La diversità corre su frequenze compatibili

di Pinhas Yarona

Carissimo Giuseppe,

la ringrazio per la sua lettera; sono rimasta molto impressionata dalle sue parole.
Sono appena rientrata da Israele e spero di essere in tempo per scrivere alcune righe. Non mi è facile esprimermi con le parole, non solo perché lo sto facendo in una lingua che non è la mia, ma anche perché si tratta di un’esperienza profonda ed unica quella sperimentata al campo di Auronzo.
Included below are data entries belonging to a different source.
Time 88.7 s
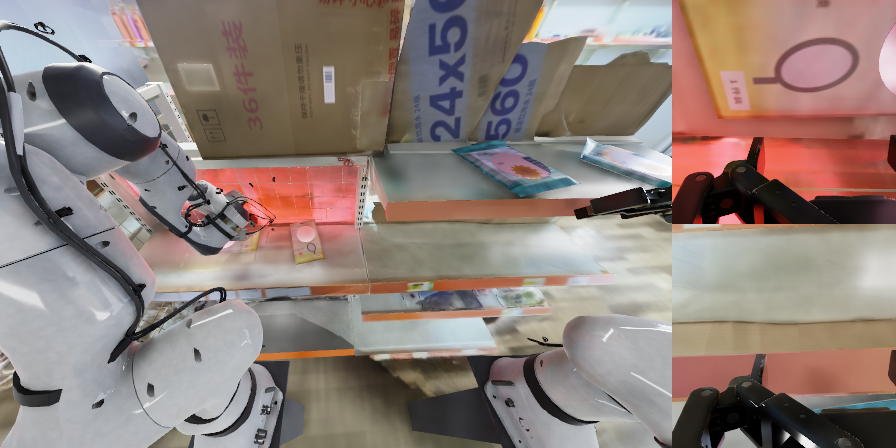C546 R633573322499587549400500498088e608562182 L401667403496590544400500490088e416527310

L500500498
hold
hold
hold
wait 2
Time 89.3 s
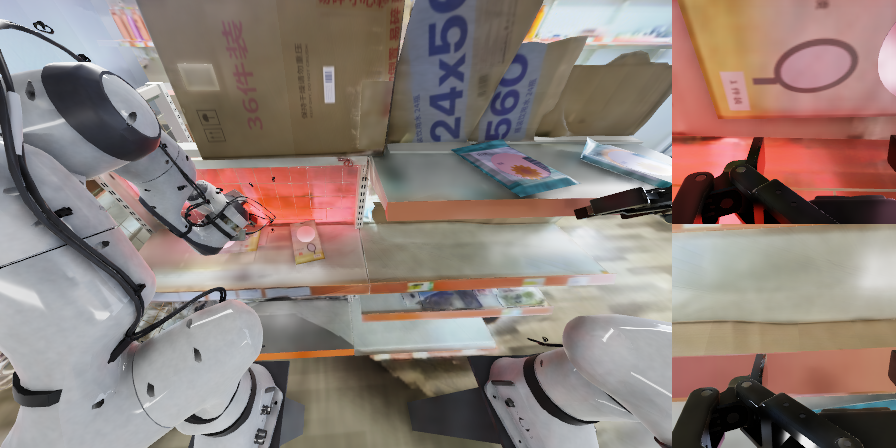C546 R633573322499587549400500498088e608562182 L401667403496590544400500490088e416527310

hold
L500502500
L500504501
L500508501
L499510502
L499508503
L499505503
Il ricordo mi ha seguito fino a casa, in Israele, dove ho raccontato delle attività di Macondo che hanno suscitato grande interesse.
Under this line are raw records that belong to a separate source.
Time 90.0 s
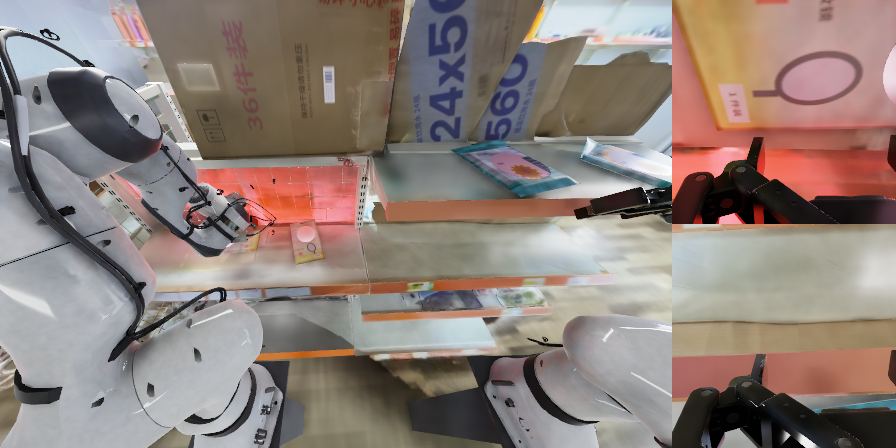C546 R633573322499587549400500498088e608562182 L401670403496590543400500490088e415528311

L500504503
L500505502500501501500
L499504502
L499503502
Quando ho ricevuto la telefonata di Paola in cui mi invitava a partecipare al campo, ho acconsentito con entusiasmo, ma poi mi sono accorta che questo voleva dire rimandare il mio ritorno a casa. Mi consultai con mia madre, la quale con grande saggezza mi disse: “Vai, perché te ne potresti pentire”… non sapeva quanto sarebbe stato vero…
Pensavo di tenere la solita relazione, rispondere alle domande e tornarmene a casa. Si dice che le cose che non ci aspettiamo sono le più magiche, ed io per la prima volta ho sperimentato un momento alchimico, la trasformazione di un semplice incontro tra relatore e pubblico, parole dette e parole ascoltate, confronto israeliano-italiano-brasiliano, confronto cristiano-ebraico in un’atmosfera che esprimeva un tutt’uno. Non c’era né l’inizio né la fine, né la dualità delle cose ma soltanto il sentirsi in fondo tutti esseri umani che intraprendono lo stesso cammino…
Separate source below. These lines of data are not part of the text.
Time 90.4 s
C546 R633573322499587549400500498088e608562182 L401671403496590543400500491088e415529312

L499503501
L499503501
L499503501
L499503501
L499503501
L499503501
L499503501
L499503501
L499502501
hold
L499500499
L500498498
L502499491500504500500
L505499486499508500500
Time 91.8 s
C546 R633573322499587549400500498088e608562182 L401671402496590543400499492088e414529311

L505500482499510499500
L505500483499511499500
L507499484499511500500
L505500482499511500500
Chi a piedi scalzi, chi meno, chi sceglie un sentiero, chi un altro per arrivare all’infinito ed allo stesso tempo a se stesso. Chi lascia spazio ad altre conoscenze ed esperienze e chi ne fa a meno.

La mia esperienza è quella di un’israelita in Italia già da quattro anni. Il mio entusiasmo iniziale era di vivere un’esperienza in un paese totalmente diverso dal mio, di cui ammiravo la cultura. Sono arrivata con una valigia e senza pregiudizi o grandi aspettative. Volevo utilizzare questo soggiorno per confrontarmi ed allo stesso tempo arricchirmi tramite l’incontro con una cultura ed una religione diverse dalla mia. Ho dovuto tante volte spiegare cosa vuol dire essere ebrea, affrontare pregiudizi sugli ebrei e giustificare la politica in Israele.
Così, per le persone non ero più Yarona, ma soprattutto “la israeliana di religione ebraica” e per la burocrazia una straniera che per di più sarebbe venuta in Italia per fare lavori saltuari. Ho scoperto che l’Italiano medio è molto gentile e simpatico, ma non si fida a far entrare uno straniero a casa sua. Il mio senso di esclusione è terminato quando ho conosciuto varie persone che facevano parte dell’organizzazione “Servas” il cui scopo è ampliare la conoscenza dei vari popoli tramite uno scambio di ospitalità. Finalmente ho iniziato ad ambientarmi anche grazie al lavoro.
Purtroppo da questa esperienza ho capito che con tutta la buona volontà nel sentirsi “un cittadino del mondo”, ci sia sempre qualcuno o qualcosa che ti farà capire che sei soltanto un ospite di passaggio. Paradossalmente alla fine di questo processo la tua identità di casa si accentua.
Poi è arrivato l’incontro con Macondo che mi ha fatto capire che ci sono tante altre persone che con tanta devozione stanno costruendo un ponte di amicizia, solidarietà e comunione per far sì che tutti noi possiamo vivere in un mondo di fratellanza e pace.
Vorrei unirmi a voi ed essere parte di tutto questo. Quanto simbolica e splendida fu l’esperienza della scalata di gruppo sulla montagna per poi riunirci la sera per ballare e cantare insieme fino a notte fonda. Mi è veramente dispiaciuto lasciare il campo prima della sua conclusione e quando ho salutato i partecipanti sentivo di aver conquistato nuovi amici che speravo di rivedere presto.
Senza aspettare un altro diluvio universale, vorrei vedere un arcobaleno composto dei colori che simbolizzino tutti i popoli in questa terra, distinti e uniti allo stesso tempo, che si rifletta sulla terra e risplenderà nel cielo.